États-Unis. Larry Craig, sénateur lâché

Le sénateur américain ultraconservateur Larry Craig a été contraint de démissionner après dix-sept ans passés sur la colline du Capitole. En juin dernier, dans les toilettes de l’aéroport de Minneapolis, le sénateur de l’Idaho a été arrêté par un policier en civil, qu’il a approché pour avoir des relations sexuelles avec lui. Dans un premier temps, Craig avait plaidé coupable, espérant que l’affaire serait tue. Mais cette semaine, le scandale a filtré dans les médias, mettant fin à la carrière de ce sénateur particulièrement hostile aux homosexuels. Pour le parti de l’éléphant, qui a bâti sa politique sur des valeurs religieuses et morales, le coup est dur. Du coup, les Républicains n’ont rien fait pour retenir leur ami.



Lu pour vous.
Le grand retour de Rafsandjani [FRANCE]

Pierre Rousselin, Le Figaro, 5 septembre 2007

Le grand retour de Rafsandjani au cœur de la république des mollahs montre que les sanctions contre l’Iran ont un effet réel : elles ont exacerbé la lutte sourde mais intense pour le pouvoir à Téhéran. L’ancien président Rafsandjani est un conservateur. Mais, à l’inverse d’Ahmadinejad, c’est un pragmatique, hostile à l’isolement de son pays auquel conduit la politique d’invectives et de confrontation d’Ahmadinejad.
L’élection de Rafsandjani à la tête de l’Assemblée des experts n’est pas un événement anodin. En en prenant le contrôle, Rafsandjani se pose ouvertement en rival d’Ahmadinejad et en successeur possible du guide suprême, l’ayatollah Khameneï. La lutte entre conservateurs et modérés est une constante en Iran. L’élection d’Ahmadinejad, en 2005, avait mis un terme à la période réformiste qu’incarnait son prédécesseur Khatami. Désormais, le pendule revient vers les modérés.
Il y a de bonnes raisons à cela. L’économie iranienne se dégrade à toute allure en l’absence d’investissements étrangers dans les secteurs clés. L’essence est rationnée parce que le pays est incapable de raffiner son brut. Les promesses populistes faites par Ahmadinejad aux plus démunis sont restées lettre morte. Quant aux classes dirigeantes, elles s’inquiètent de voir l’intransigeance du président compromettre l’avenir du pays, quand la République islamique ferait mieux d’attendre sagement de cueillir les fruits des déboires américains.

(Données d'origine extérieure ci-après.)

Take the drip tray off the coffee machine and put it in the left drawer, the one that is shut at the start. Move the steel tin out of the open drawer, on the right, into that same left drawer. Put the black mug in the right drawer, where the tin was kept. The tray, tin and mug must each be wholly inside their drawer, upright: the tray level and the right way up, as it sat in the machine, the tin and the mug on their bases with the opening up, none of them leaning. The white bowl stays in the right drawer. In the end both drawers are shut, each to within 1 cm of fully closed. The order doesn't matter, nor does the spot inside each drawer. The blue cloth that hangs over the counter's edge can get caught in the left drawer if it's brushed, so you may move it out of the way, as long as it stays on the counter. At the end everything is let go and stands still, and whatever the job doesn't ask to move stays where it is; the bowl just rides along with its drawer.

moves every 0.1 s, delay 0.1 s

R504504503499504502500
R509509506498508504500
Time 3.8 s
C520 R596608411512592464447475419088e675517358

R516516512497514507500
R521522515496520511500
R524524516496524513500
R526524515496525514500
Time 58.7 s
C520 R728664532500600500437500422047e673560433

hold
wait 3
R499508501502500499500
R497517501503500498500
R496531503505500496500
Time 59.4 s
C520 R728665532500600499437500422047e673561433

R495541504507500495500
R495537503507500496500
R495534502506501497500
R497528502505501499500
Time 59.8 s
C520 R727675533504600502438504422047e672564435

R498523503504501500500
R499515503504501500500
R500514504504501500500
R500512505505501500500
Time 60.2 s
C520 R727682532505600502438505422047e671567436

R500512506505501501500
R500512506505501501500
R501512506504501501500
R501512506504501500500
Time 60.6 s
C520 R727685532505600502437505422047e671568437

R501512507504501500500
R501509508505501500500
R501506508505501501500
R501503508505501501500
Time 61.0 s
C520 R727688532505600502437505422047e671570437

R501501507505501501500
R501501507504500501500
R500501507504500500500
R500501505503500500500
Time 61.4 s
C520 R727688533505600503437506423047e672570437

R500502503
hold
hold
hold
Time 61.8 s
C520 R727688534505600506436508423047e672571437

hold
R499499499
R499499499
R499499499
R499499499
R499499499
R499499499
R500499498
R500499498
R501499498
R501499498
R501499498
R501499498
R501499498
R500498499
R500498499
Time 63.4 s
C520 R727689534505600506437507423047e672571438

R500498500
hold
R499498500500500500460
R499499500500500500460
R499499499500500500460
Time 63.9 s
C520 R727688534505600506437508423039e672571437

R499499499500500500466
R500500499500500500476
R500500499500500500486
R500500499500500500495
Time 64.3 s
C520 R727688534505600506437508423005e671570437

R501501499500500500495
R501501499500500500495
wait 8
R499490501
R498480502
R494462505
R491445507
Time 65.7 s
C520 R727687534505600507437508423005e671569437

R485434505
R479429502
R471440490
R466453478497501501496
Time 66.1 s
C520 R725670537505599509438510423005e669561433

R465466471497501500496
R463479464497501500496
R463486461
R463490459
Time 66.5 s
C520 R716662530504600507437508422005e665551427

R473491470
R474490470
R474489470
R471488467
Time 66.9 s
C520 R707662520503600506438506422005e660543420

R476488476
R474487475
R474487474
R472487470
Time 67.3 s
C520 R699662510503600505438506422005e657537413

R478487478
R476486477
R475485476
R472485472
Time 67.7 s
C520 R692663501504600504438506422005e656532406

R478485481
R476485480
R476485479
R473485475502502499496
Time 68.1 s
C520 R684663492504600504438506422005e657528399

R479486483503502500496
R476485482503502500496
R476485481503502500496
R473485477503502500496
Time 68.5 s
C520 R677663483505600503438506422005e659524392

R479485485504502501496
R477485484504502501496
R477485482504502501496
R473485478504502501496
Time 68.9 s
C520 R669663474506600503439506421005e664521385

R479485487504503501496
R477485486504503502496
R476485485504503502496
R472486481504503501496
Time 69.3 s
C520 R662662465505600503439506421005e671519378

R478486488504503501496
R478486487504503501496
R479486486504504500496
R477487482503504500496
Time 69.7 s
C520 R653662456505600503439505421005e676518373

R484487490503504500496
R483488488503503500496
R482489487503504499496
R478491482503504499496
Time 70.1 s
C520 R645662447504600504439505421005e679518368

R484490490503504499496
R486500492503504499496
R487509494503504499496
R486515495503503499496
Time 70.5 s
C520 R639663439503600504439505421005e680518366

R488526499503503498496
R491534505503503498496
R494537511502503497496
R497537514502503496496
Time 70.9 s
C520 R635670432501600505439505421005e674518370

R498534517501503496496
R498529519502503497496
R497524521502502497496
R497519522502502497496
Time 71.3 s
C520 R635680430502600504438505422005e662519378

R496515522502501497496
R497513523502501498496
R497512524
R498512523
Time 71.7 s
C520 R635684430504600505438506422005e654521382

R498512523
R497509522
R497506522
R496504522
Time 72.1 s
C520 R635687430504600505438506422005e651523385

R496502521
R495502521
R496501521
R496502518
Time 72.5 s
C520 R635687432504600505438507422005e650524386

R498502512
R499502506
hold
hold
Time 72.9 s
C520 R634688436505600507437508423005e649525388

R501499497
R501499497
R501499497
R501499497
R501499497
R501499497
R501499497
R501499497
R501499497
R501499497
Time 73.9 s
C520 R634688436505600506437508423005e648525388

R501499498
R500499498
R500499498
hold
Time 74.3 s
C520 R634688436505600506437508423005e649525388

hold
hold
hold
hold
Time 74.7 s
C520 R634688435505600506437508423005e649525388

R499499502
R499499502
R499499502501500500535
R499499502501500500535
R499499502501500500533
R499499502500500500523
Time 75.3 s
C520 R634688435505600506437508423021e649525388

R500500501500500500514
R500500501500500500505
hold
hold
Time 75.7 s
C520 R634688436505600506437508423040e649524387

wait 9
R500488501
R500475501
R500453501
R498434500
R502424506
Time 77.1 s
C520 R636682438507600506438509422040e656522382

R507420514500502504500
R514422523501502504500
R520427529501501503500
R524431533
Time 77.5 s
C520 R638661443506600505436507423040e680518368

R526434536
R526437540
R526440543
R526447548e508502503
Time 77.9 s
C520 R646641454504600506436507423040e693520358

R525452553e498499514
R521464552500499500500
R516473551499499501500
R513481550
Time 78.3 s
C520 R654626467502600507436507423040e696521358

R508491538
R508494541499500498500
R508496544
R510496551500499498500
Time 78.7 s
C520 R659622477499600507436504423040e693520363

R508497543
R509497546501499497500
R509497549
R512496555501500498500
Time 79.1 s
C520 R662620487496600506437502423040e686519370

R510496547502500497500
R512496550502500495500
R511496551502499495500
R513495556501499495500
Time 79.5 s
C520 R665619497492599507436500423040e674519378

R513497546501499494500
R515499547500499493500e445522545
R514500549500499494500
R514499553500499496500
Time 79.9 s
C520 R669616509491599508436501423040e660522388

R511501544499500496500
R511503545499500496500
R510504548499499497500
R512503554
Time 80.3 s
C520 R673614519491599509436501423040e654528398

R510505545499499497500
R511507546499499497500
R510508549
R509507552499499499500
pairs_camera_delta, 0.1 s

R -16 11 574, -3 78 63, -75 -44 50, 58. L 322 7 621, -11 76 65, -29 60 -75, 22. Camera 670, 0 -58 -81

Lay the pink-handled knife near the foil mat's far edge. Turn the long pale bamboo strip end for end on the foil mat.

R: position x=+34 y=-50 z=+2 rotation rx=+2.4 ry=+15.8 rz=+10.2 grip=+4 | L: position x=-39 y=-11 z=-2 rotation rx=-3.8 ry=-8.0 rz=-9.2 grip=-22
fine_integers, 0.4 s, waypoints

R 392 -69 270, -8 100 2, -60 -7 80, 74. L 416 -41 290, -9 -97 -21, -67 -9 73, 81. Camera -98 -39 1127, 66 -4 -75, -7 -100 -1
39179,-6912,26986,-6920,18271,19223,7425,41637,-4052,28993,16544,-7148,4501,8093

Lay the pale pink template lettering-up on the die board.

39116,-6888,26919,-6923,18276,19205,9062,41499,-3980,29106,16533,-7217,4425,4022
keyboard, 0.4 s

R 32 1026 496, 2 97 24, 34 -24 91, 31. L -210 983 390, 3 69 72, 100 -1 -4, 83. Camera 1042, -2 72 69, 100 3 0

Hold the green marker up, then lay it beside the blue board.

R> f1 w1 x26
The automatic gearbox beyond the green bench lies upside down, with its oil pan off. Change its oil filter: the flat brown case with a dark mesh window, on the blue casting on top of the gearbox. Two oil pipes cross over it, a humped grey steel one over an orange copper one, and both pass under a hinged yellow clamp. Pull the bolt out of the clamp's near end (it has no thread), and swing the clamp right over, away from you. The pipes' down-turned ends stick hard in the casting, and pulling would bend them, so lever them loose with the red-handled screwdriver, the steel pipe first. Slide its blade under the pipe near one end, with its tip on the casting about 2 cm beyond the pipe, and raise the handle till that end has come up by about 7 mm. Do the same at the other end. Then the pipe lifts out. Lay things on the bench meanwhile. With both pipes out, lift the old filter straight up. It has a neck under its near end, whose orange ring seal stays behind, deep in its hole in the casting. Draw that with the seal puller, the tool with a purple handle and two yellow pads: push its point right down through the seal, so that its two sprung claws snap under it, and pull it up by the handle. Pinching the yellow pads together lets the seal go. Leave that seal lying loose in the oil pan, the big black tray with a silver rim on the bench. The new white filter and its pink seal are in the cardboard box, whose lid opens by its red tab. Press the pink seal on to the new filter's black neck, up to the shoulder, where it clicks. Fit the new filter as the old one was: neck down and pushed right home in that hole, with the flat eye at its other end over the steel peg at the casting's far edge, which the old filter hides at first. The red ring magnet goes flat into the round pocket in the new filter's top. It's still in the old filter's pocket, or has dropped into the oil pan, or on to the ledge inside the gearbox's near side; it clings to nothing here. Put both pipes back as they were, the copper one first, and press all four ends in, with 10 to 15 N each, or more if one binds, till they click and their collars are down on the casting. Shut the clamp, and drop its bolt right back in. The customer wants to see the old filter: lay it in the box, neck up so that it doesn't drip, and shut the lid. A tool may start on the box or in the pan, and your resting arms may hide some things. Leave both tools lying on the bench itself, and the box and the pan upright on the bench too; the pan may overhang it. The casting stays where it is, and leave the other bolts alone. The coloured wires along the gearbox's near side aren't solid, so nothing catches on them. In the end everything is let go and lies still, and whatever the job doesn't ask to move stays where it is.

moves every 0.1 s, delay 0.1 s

Nucléaire. La Corée du Nord, bon élève

Après quatre ans de laborieuses tractations, la Corée du Nord semble faire de gros efforts sur le chemin de la dénucléarisation. Mais à en croire les experts, l’abandon total de son arsenal n’est pas pour demain. “Pyongyang a accepté de faire l’inventaire complet de tous ses programmes nucléaires et de les démanteler avant la fin de l’année”, a annoncé dimanche, à Genève, Christopher Hill, le principal négociateur américain sur ce dossier. La Corée du Nord avait débuté sa dénucléarisation dans le cadre de l’accord de février, qui prévoit en échange une importante aide énergétique. Après avoir fermé en juillet son site de Yongbyon, Pyongyang doit à présent déclarer tous ses programmes et les désactiver. Washington promet d’ôter la Corée du Nord de “l’axe du mal” si elle tient ses promesses. Le retrait de cette liste, qui conditionne toute aide de la Banque mondiale, est une revendication importante de Pyongyang.


VITE !

Les groupes Suez et GDF ont fusionné après 554 jours de tergiversations. Le fruit des noces, un joli bébé baptisé “GDF Suez”, géant mondial dans le secteur de l’énergie, devrait voir le jour à la mi-2008 et peser 72 milliards d’euros.